16.The learned Additional Solicitor General also drew the attention of this Court to Section 119(2)(b) of the Income Tax Act and submitted that the income tax authority can admit an application or claim for any exemption,  deduction, refund or any other relief under the Income Tax Act after the expiry of the period only after getting approval from the Central Board of Direct Taxes. He also drew the attention of this Court to the Circular No.9 of 2015, issued by the Central Board of Direct Taxes in exercising of its statutory powers under Section 119(2)(b) of the Income Tax Act.

17.According to him, the said circular governs the procedure to deal with applications for condonation of delay in filing returns under Section 119(2)(b) of the Income Tax Act, claiming to carry forward losses and set-off. According to him, since the petitioner has not followed the mandatory procedure as per the CBDT circular No.9 of 2015, by obtaining approval from the Board for filing the revised return of income beyond the prescribed period, the respondent under the impugned orders has rightly held the revised return of income filed by the respective petitioners as invalid.

18.The learned Additional Solicitor General then drew the attention of this Court to the following authorities in support of his submissions:

a) Commissioner of Customs Indian Oil Corporation Limitedreported in (2004) 267 ITR 272 (SC):

Referring to the said judgment, the learned Additional Solicitor General submitted that the Hon’ble Supreme Court after considering the judgment of the Hon’ble Supreme Court in the case of Collector of Central Excise Vs. Dhiren  Chemical Industries reported in (2002) 254 ITR 554, Collector of Central Excise Vs. Dhiren Chemical Industries reported in  (2002) 10 SCC 64 and Simplex Casting Ltd. Vs. Commissioner of Customs reported in (2003) 5 SCC 528, has held that the circulars issued by the CBDT under the Income Tax Act, 1961, are held to be binding upon the revenue.

b) Para Marketing Co-operative Society Union of India reported in (2008) 167 Taxman 238 (Kerala):

Referring to the aforesaid decision of the Kerala High Court, the learned Additional Solicitor General would submit that only after the delay in filing the revised return of income is obtained from the Board under Section 119(2)(b) of the Income Tax Act, the return filed belatedly becomes a valid return and can be validly processed under Section 139(1) or 139(4) of the Income Tax Act.

c) Commissioner of Income Tax-I, Chandigarh Harjinder Kaur reported in (2009) 180 Taxman 23 (Punjab and Haryana):

Referring to the aforesaid decision, the learned Additional Solicitor General would submit that the petitioners  revised return of income filed manually is an invalid return and no assessment can be made based on an invalid return. According to him, only because of the invalid return, the respondent recalled the notice under Section 143(2) of the Income Tax Act, in respect of the revised returns of Income filed by the respective petitioners.

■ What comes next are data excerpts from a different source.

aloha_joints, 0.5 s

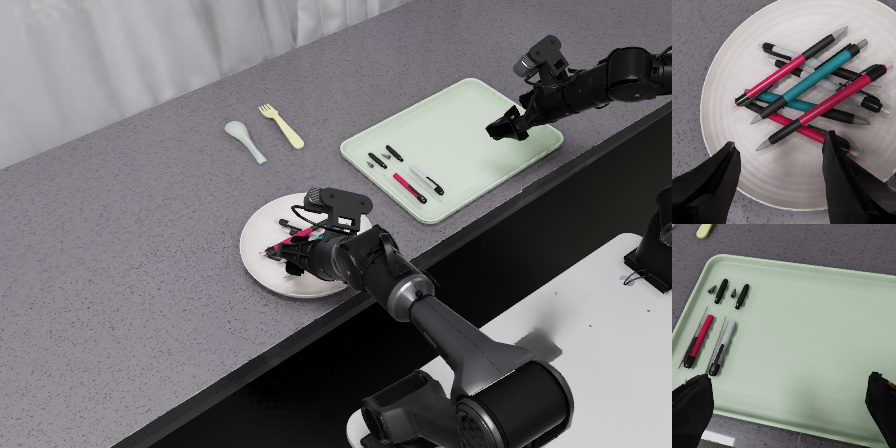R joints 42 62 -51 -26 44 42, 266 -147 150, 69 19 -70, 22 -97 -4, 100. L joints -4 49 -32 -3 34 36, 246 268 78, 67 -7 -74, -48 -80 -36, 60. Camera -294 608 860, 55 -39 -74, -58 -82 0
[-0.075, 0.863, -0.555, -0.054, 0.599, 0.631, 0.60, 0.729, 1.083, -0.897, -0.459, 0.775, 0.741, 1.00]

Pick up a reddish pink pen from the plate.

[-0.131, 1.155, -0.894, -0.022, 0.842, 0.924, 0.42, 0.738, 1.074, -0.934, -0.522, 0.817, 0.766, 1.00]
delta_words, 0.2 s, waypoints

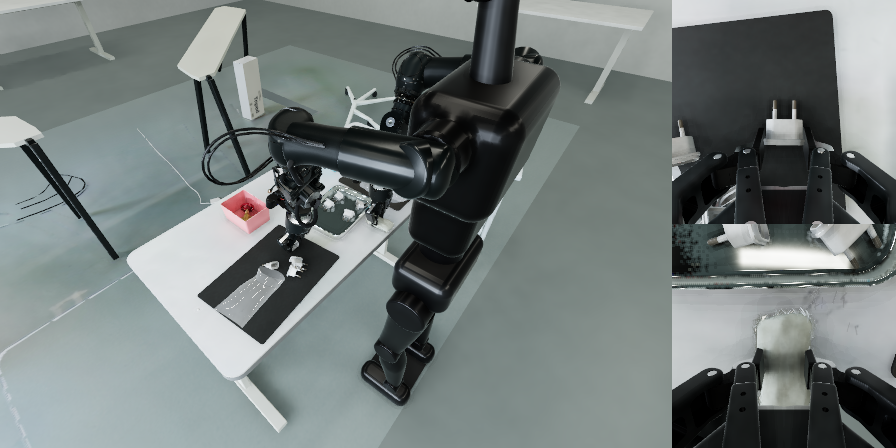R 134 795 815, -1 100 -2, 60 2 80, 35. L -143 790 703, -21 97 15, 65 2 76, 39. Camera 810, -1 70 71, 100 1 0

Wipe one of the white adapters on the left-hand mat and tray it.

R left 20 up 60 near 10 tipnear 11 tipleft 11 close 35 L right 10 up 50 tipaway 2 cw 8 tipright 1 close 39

d) Casby CFS (P), In Re., reported in (2015) 56 Taxmann.com 263:

Referring to the aforesaid decision, the learned Additional Solicitor General would submit that it is well settled that there is no estoppel against statute and consequently it is always open to the income tax department to point out that the scheme of amalgamation is contrary to the provisions of the Income Tax Act. Hence, according to him, any income tax issue arising out of the scheme of amalgamation shall be subject to the final decision of the income tax authority and the approval of the scheme by the National Company Law Tribunal will not deter the income tax authority from scrutinising the income tax returns filed by the respective petitioners and the decision of the income tax authority is binding on the petitioners.

19.According to the learned Additional Solicitor General, insofar as the learned Senior Counsel for the petitioners’  reliance on the decision of the Hon’ble Supreme Court in the case of Marshall Sons & Co. (India) Ltd.,  Vs. ITO reported in (1997) 223 ITR 809 (SC) and the decision of the High Court of Madras in the case of Pentamedia  Graphics Ltd., Vs. ITO reported in (2010) 236 CTR 204 (Mad), is concerned, he would submit that of the instant case since the respective petitioners have filed invalid revised return of income seeking to carry forward current year losses which is not in accordance with the provisions of Section 139(5) and 139(3) of the Income Tax Act and also not in accordance with Rule 12(3) of the Income Tax Rules, 1962 and the respective petitioners have also not complied with the procedural requirements in accordance with Section 119(2)(b) read with CBDT Circular No.9 of 2015 dated 09.06.2015, which according to the learned Additional Solicitor General is mandatory. In particular, he referred to paragraph 21 of the judgment in the case of Pentamedia Graphics Ltd., Vs. ITO reported in (2010) 236 CTR 204 (Mad), wherein it has been observed that the merits or otherwise on the returns filed, however is a matter of assessment for the authorities to consider and pass order in accordance with law.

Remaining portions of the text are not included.